Question

A therapist applies a lateral force of 80 N to the forearm at a distance of 25 cm from the elbow joint center. The biceps attaches to the radius at a 90 ∘ angle at a distance of 3 cm from the elbow. a. How much force is required of the biceps to stabilize the arm in position? b. What is the magnitude of the reaction force exerted by the humerus on the elbow?

Answer 1

a) The force required of the biceps to stabilize the arm in position is approximately 666.67 N. b) The magnitude of the reaction force exerted by the humerus on the elbow is 80 N.

Step-by-step explanation:

a. To stabilize the arm in position, the biceps muscle needs to exert a force equal in magnitude and opposite in direction to the lateral force applied by the therapist. The force required of the biceps can be determined using the principle of torque, which states that the torque (force x distance) exerted by the therapist is equal to the torque exerted by the biceps. Therefore, the force required of the biceps can be calculated as follows:

The torque exerted by the therapist = Torque exerted by the biceps

(Force applied by the therapist) x (Distance from therapist's force to the elbow) = (Force required of the biceps) x (Distance from biceps to the elbow)

(80 N) x (25 cm) = (Force required of the biceps) x (3 cm)

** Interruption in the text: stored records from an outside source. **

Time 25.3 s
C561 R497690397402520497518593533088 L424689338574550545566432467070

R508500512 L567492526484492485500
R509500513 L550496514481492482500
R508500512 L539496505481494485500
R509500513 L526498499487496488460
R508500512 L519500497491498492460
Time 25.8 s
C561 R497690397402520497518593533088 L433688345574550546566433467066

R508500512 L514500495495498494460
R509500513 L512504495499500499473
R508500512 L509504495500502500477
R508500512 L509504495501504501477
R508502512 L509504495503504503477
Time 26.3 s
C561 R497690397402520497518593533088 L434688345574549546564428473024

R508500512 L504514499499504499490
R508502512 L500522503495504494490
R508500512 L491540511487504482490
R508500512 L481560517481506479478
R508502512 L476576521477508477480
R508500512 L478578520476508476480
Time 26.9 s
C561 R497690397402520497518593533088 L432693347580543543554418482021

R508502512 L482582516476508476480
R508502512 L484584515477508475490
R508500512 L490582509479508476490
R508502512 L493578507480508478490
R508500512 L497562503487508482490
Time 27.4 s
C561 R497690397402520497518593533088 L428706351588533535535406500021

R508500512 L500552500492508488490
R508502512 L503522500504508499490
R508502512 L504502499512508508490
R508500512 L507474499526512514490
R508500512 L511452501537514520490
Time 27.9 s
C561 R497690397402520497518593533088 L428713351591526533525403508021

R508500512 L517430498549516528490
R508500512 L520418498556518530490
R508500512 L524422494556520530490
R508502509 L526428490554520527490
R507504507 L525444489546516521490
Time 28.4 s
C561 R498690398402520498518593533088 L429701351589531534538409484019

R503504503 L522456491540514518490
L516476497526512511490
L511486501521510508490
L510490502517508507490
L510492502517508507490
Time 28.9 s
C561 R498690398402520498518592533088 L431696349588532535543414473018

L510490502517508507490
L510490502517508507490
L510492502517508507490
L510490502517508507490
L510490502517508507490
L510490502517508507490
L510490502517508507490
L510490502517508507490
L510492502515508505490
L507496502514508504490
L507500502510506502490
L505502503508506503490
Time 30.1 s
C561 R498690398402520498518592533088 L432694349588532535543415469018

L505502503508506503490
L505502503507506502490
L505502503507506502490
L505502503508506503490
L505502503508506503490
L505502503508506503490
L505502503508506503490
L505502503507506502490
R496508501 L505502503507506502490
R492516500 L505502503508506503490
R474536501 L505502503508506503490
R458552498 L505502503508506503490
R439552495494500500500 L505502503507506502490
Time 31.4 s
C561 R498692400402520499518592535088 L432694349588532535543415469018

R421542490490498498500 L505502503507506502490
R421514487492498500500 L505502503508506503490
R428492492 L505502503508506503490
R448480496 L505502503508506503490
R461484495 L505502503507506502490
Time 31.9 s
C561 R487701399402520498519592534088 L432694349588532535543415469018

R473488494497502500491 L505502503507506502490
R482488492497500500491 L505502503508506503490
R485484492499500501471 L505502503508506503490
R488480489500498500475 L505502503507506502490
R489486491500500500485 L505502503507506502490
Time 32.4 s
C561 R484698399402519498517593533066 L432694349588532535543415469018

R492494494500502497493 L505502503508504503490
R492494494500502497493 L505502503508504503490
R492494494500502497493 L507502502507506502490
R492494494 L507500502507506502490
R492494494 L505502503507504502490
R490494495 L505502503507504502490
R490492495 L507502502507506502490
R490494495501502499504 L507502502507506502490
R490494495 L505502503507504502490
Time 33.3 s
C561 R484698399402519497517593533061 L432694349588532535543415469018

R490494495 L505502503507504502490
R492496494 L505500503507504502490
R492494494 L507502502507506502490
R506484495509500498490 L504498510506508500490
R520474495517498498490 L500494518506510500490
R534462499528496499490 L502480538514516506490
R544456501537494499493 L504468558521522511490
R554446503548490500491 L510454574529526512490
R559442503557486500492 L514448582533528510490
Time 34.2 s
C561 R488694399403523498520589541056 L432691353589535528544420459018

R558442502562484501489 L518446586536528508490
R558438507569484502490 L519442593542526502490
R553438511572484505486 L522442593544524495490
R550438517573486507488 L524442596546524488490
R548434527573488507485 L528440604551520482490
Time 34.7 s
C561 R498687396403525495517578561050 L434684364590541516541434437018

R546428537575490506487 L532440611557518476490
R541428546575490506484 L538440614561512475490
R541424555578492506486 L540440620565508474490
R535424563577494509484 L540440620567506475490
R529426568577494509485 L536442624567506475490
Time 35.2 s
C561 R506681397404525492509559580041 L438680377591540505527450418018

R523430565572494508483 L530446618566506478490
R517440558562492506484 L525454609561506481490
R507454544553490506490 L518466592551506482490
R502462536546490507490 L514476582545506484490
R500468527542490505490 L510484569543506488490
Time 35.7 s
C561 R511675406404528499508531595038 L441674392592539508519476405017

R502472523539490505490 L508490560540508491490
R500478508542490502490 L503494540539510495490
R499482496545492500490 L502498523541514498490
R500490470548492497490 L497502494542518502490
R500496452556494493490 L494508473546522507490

Force required of the biceps = (80 N x 25 cm) / 3 cm = 666.67 N

Therefore, the force required of the biceps to stabilize the arm in position is approximately 666.67 N.

b. The magnitude of the reaction force exerted by the humerus on the elbow can be determined using Newton's third law of motion, which states that for every action, there is an equal and opposite reaction. Since the therapist is applying a lateral force of 80 N to the forearm, the reaction force exerted by the humerus on the elbow will be 80 N.

Answer 2

The force required by the biceps to stabilize the arm when an 80 N lateral force is applied is approximately 666.67 N. The magnitude of the reaction force exerted by the humerus on the elbow, in this case, is approximately 669.05 N.

Step-by-step explanation:

To answer the student's question regarding the amount of force required of the biceps to stabilize the arm in position when a lateral force of 80 N is applied, we refer to an understanding of torque and equilibrium in the context of biomechanics. We know that torque (τ) is the product of force (F) and the perpendicular distance from the pivot point (lever arm, r), or τ = r x F. The biceps muscle generates a force at a 90° angle; thus, the applied force is perpendicular, and the entire force contributes to the torque.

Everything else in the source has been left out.